⚠️ Ethical Use & Disclaimer

This model is a technical tool designed for Digital Identity Research, Professional VFX Workflows, and Cinematic Prototyping.

By downloading or using this LoRA, you acknowledge and agree to the following:

Intended Use: Designed for filmmakers, VFX artists, and researchers exploring high-fidelity video identity transformation.
Consent & Rights: You must possess explicit legal consent and all necessary rights from any individual whose likeness is being processed.
Legal Compliance: You are fully responsible for complying with all local and international laws regarding synthetic media.
Liability Waiver: This model is provided "as is." As the creator (Alissonerdx), I assume no responsibility for misuse. Any legal, ethical, or social consequences are solely the responsibility of the end user.

📺 Video Examples

V1 Examples

Generated using the Frame 0 Anchoring Technique.
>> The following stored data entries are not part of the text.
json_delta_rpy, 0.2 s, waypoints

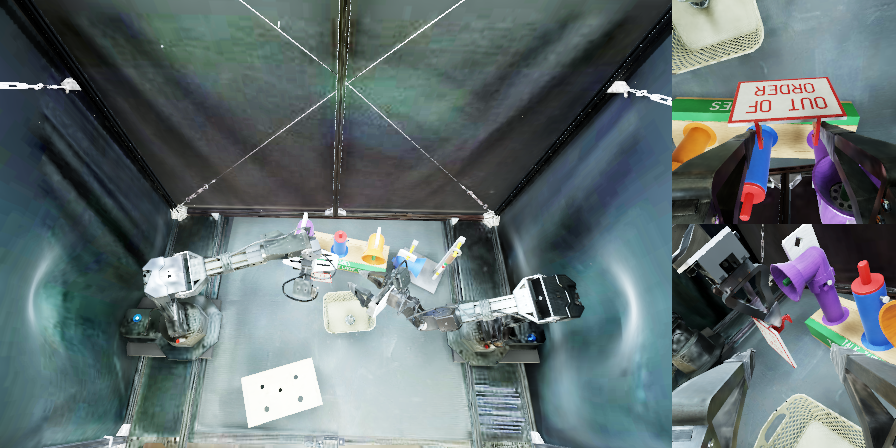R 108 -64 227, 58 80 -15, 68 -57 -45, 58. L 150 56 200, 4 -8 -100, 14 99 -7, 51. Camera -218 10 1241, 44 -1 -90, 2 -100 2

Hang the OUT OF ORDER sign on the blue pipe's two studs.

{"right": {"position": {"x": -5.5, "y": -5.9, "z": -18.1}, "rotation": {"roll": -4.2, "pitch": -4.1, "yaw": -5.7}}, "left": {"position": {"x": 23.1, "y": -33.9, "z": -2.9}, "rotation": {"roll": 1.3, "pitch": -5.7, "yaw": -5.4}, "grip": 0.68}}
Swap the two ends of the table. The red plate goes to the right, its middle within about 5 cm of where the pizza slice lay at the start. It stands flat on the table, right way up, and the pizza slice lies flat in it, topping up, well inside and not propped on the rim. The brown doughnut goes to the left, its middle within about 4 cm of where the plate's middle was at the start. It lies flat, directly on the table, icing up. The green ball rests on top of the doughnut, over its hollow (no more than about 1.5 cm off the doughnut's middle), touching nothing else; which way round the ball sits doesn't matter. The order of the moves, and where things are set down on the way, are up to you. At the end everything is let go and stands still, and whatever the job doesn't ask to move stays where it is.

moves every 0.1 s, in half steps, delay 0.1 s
All examples follow the guide video motion while preserving the identity provided in the first frame.

Example 1	Example 2

Example 3	Example 4

Example 5

V3 Examples

If you want to see the full setup in practice, watch here:

https://www.youtube.com/watch?v=HBp03iu7wLA

The following examples demonstrate the new persistent-template workflow used in V3:

Example 6	Example 7

Example 8

The image references for the versions are stored under:

ltx-2.3/...

🛠 Technical Background (V1)

To achieve this level of identity transfer, I heavily modified the official LTX-2 training scripts.

Key Improvements

Novel Conditioning Injection: Custom latent injection methods for reference identity stabilization.
Noise Distribution Overhaul: Implemented a custom High-Noise Power Law timestep distribution, forcing the model to prioritize target identity reconstruction over guide-video context.
Training Compute: 60+ hours of training on NVIDIA RTX PRO 6000 Blackwell GPUs, iterating through 300GB+ of experimental checkpoints.

📊 Dataset Specifications

V1 Dataset

300 high-quality head swap video pairs
Trained on 512x512 buckets
Primarily landscape format
Optimized for close-up framing

Wide shots may reduce identity fidelity.

💡 Inference Guide (V1)

🔴 CRITICAL — Frame 0 Requirement

This version was trained to use Frame 0 as the identity anchor.
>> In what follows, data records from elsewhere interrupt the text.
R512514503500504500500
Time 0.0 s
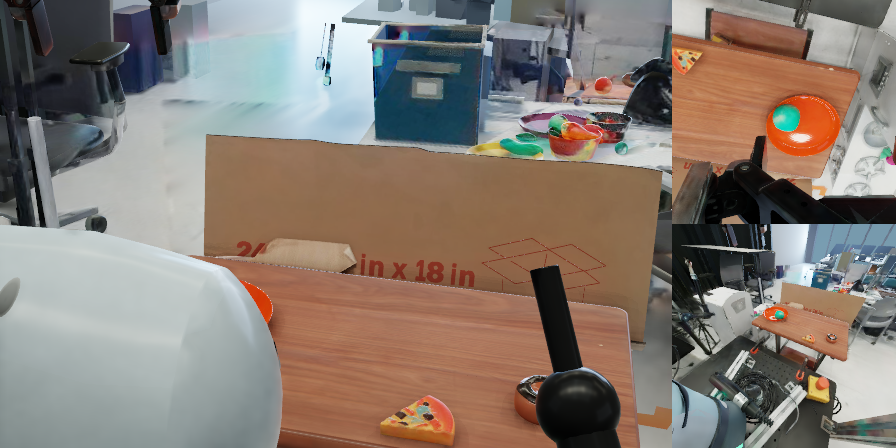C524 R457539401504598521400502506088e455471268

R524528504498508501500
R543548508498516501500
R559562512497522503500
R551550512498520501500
You must prepare the first frame correctly.

Recommended Workflow

Perform a high-quality head swap on Frame 0.
Use that processed frame as conditioning input.
Run the full video generation.

For best results, prepare Frame 0 using my previous BFS Image Models.

Optimization

LoRA Strength

1.0 → Best motion fidelity
>1.0 → Stronger identity and hair capture, but may distort original motion

Multi-Pass Workflows

You can experiment with multiple passes using different strengths.

Prompting

Detailed prompts currently have no effect.

Trigger remains:

head swap

⚠️ Known Issues (V1 – Alpha)

Identity Leakage: Hair from the guide video may reappear.
Hard Cuts: Jump cuts can reset identity.
Portrait Format: Performance is significantly better in landscape.

🚀 Version 2 – Major Update

V2 introduces a complete redesign of conditioning strategy and masking logic, significantly improving identity robustness and reducing leakage.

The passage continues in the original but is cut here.